The Golan Heights — an area that Israel captured during its defensive 1967 Six Day War and then retained from invading Syrian forces again in its defensive war of 1973 — affords Israel a unique topographical and intelligence advantage, giving it the eyes and ears to stare down into Syria and Lebanon. And all of this intelligence is shared readily with the United States.

There is a 1974 agreement mandating the separation of Syrian and Israel forces, which thins out the forces on both sides of the disengagement line. In 1981, the Israeli government formally annexed the region. The annexation of the Golan Heights is a consensus issue that almost every Israeli, whether politically on the left, right, or center agrees with.

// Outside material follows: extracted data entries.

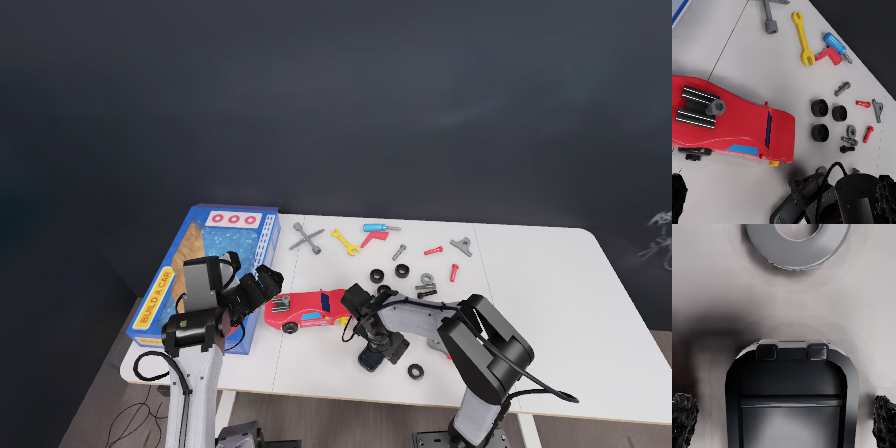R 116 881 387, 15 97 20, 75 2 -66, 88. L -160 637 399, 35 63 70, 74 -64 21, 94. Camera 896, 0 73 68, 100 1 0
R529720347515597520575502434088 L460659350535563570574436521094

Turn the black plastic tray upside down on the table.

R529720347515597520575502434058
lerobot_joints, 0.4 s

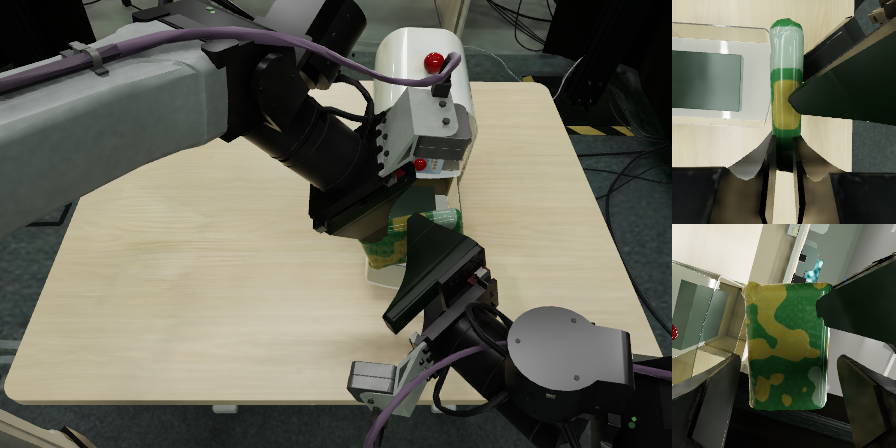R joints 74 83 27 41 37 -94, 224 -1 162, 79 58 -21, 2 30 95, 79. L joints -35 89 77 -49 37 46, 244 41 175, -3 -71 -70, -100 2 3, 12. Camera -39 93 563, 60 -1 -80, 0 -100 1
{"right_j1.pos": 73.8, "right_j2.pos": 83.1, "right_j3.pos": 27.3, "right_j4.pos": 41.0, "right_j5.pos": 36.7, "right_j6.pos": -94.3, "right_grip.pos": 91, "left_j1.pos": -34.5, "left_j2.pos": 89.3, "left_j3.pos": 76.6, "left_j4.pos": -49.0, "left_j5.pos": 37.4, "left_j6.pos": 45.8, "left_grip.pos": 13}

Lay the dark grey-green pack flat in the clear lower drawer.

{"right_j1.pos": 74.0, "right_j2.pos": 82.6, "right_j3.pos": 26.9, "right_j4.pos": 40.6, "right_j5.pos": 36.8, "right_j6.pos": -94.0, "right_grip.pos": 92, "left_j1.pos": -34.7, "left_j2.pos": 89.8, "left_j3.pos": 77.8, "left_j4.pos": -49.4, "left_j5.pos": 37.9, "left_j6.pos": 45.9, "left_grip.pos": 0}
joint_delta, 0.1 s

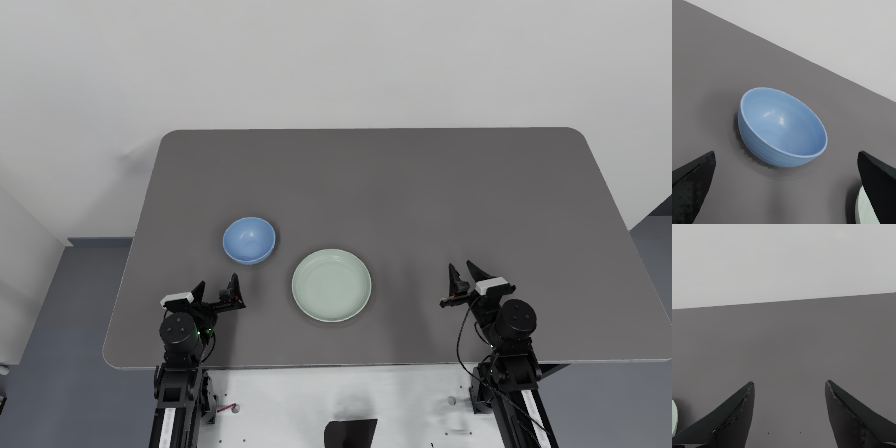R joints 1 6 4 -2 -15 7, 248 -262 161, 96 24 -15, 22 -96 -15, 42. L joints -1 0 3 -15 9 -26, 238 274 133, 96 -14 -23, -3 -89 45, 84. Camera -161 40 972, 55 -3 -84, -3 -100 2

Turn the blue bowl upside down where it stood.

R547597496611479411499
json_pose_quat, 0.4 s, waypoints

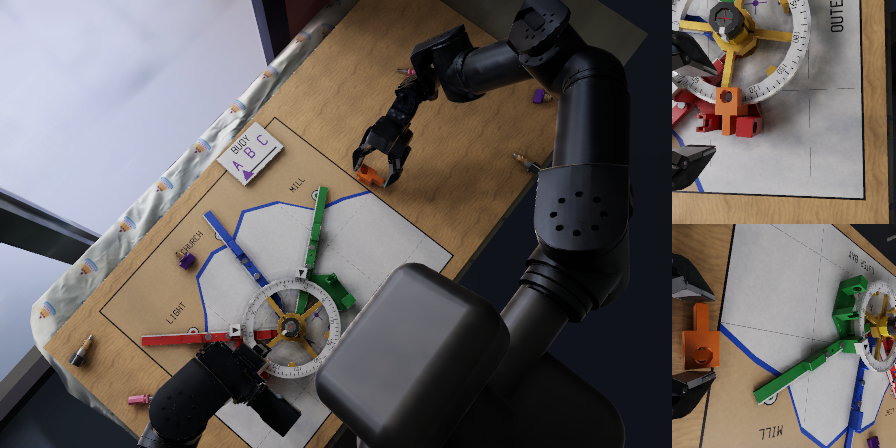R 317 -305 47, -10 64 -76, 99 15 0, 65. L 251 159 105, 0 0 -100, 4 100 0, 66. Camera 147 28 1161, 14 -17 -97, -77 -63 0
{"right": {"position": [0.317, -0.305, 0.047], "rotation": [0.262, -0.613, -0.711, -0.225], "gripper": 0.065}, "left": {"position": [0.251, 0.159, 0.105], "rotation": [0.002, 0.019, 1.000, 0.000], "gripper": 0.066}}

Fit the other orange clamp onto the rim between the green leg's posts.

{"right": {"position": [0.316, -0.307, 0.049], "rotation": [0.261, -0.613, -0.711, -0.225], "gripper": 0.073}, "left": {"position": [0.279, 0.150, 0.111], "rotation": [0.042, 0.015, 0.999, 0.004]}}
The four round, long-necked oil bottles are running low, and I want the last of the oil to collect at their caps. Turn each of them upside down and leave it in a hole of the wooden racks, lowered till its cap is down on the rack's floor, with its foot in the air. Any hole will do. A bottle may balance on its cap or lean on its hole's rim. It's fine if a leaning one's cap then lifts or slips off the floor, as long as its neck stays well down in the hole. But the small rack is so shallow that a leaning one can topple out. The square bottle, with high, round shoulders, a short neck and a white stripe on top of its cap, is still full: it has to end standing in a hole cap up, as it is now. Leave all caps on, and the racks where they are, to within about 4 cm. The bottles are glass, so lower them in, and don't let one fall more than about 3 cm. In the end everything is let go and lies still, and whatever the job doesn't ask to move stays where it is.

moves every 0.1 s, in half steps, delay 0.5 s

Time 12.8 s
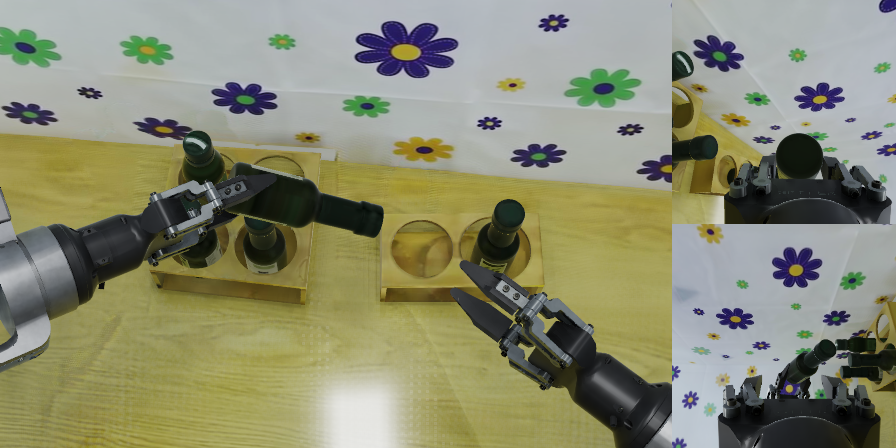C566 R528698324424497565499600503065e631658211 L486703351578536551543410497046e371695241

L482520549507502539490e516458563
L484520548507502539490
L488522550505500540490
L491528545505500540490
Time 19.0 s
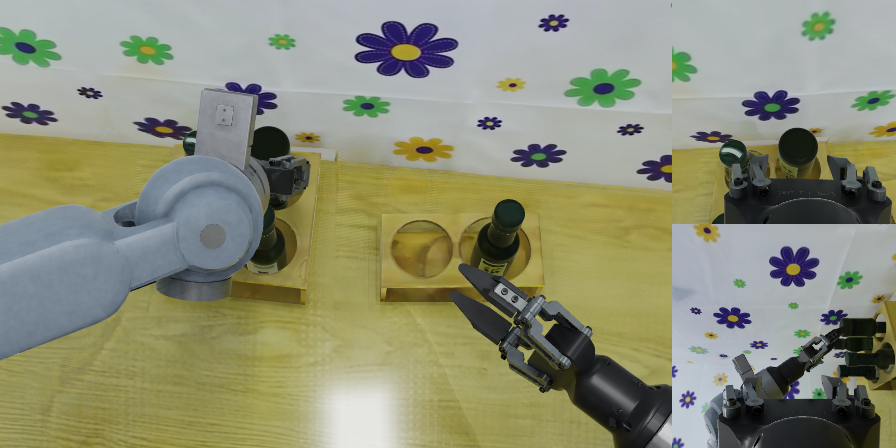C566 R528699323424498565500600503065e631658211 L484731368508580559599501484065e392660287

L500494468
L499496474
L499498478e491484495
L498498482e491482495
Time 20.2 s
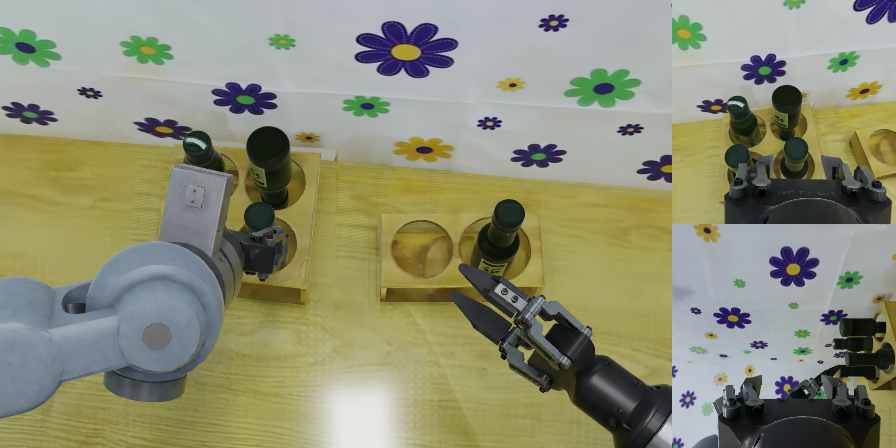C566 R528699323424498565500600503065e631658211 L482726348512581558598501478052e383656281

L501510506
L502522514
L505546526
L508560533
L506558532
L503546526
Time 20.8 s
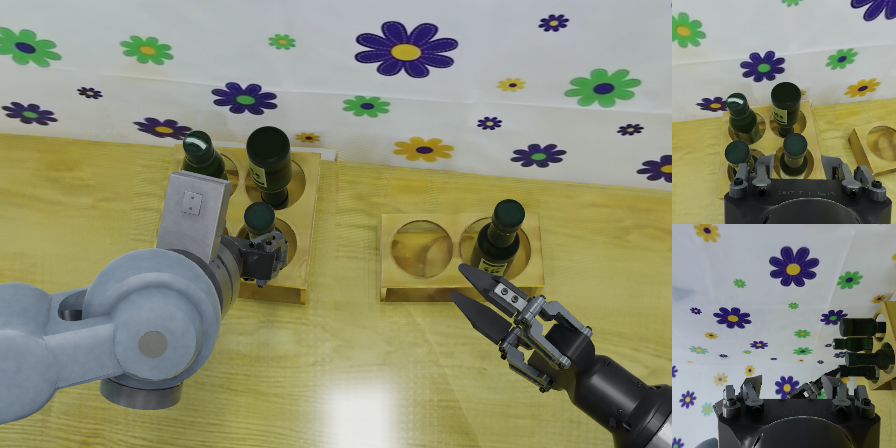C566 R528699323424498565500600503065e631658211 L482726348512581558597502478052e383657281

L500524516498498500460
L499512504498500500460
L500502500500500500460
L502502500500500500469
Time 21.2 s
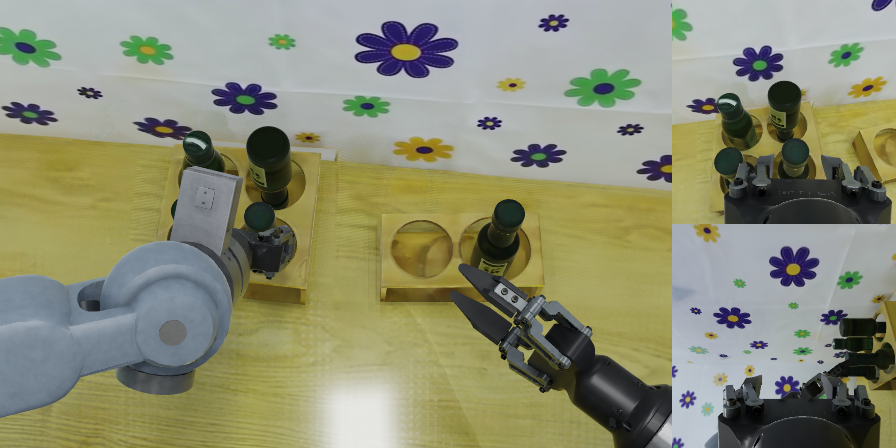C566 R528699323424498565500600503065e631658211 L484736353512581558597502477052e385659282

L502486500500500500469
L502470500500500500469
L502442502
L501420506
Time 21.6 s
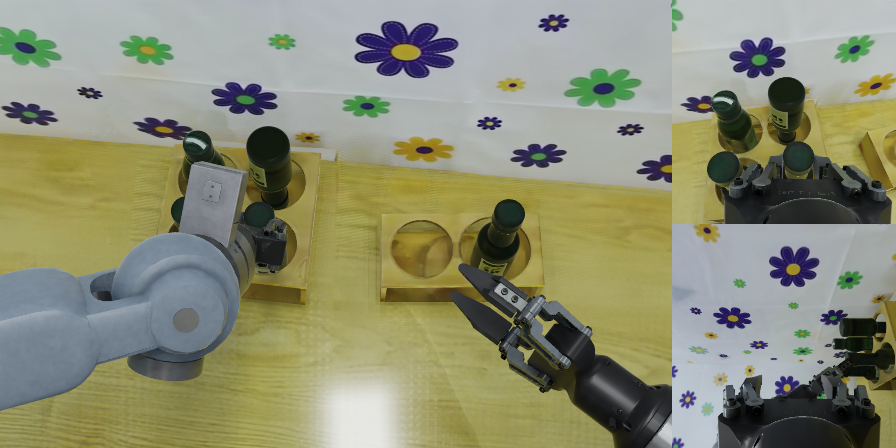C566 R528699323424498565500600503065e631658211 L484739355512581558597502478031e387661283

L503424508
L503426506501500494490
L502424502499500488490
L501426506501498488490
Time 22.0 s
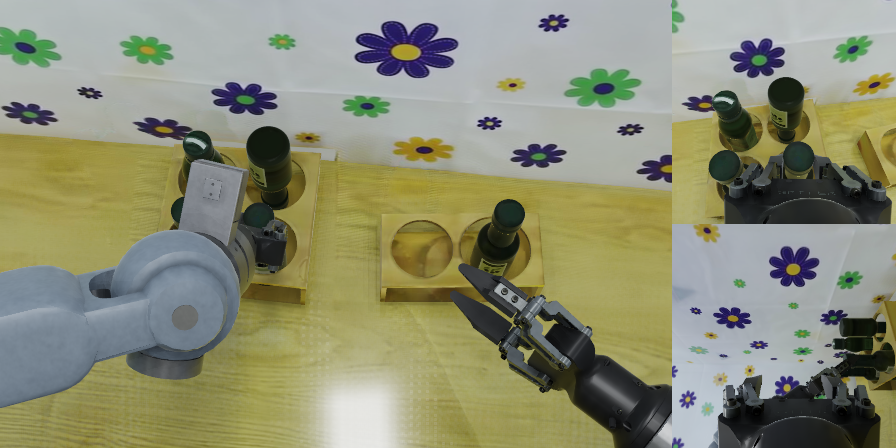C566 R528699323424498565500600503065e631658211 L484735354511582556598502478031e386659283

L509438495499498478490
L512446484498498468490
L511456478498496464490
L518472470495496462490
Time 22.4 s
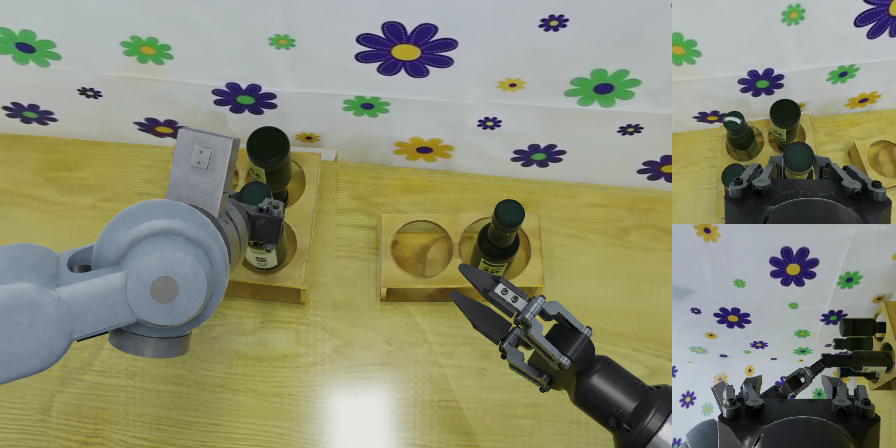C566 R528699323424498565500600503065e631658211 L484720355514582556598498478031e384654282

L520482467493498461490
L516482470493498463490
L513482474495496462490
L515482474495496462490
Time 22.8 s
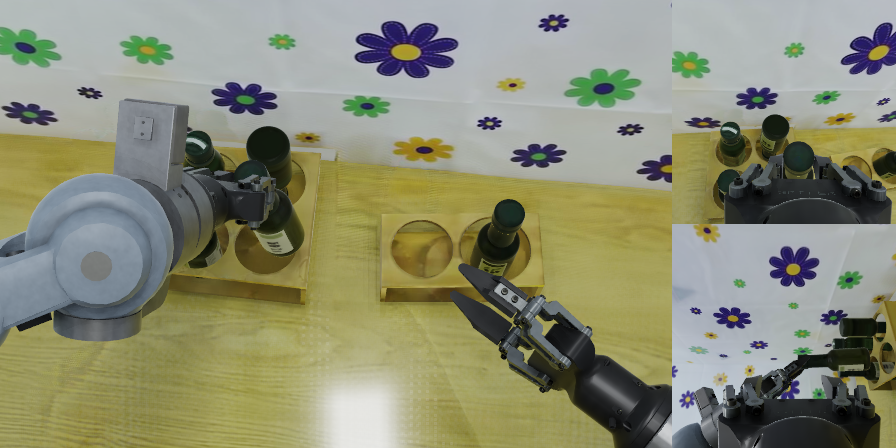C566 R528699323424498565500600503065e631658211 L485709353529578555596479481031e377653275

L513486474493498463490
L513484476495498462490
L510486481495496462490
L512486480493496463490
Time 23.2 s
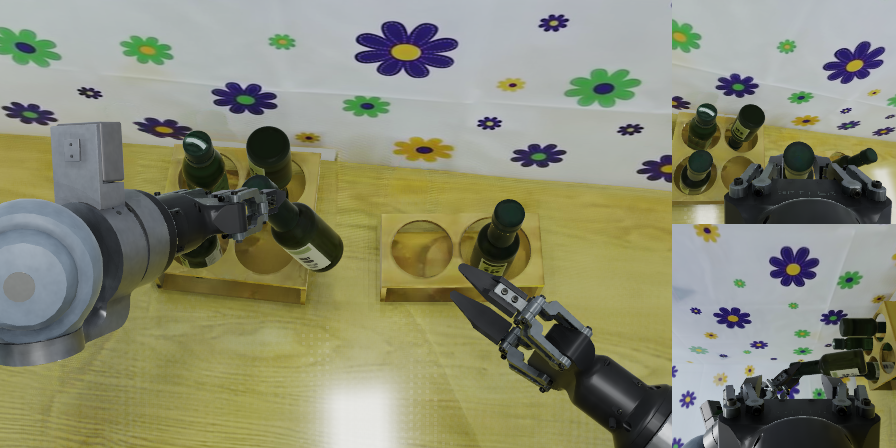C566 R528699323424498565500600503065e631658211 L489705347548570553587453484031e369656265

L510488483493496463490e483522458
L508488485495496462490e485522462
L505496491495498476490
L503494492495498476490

As Major Gen. (ret.) Giroa Eiland of the IDF has recently written, “Israel does not possess a plausible solution to its security needs without the Golan Heights.”

The demarcation line of the Golan Heights represents the demarcation of freedom against tyranny — of a failed authoritarian regime against a vibrant, healthy state based on Western democratic values.

That is why tens of thousands of Syrians would love to flee into Israel if given the opportunity. That is why 422 Syrians who are part of the White Helmet Groups, a humanitarian volunteer organization, were rescued by the Israelis and given safe passage into Jordan. That is why the IDF was able to provide tons of truckloads of supplies to Syrian refugees, including medicines, baby formula, food, and shoes. And that is what enabled the IDF to clandestinely arrange for approximately 4,000 Syrians wounded in Syria’s protracted civil war to be treated in Israeli hospitals without asking which side they were fighting for or why. When they were healed, they were clandestinely delivered back to the Syrian side of the border.

It is in America’s best national security interests to recognize the annexation of the Golan Heights as part of Israel’s sovereign territory. Israel provides an island of tranquility in the chaotic world of the Middle East, and the line between chaos and stability cuts right through the demarcation line. After all, following Friday prayers throughout Tehran, the chant is not only “Death to Israel” but also “Death to America.”

By keeping the Golan Heights as part of the lexicon of “occupied territories,” the international community simply perpetuates the conflict and the Syrian-Iranian-Russian axis’ pernicious delusion that this area is still in play.

American recognition of Israeli sovereignty over the Golan Heights would finally put an end to these dangerous delusions. In an age when Iran constitutes the greatest menace to the region and one of the greatest to the world, it would constitute an effective and potent form of “reality therapy.”

Sarah N. Stern is founder and president of EMET, an unabashedly pro-Israel and pro-American think tank and policy institute in Washington, DC.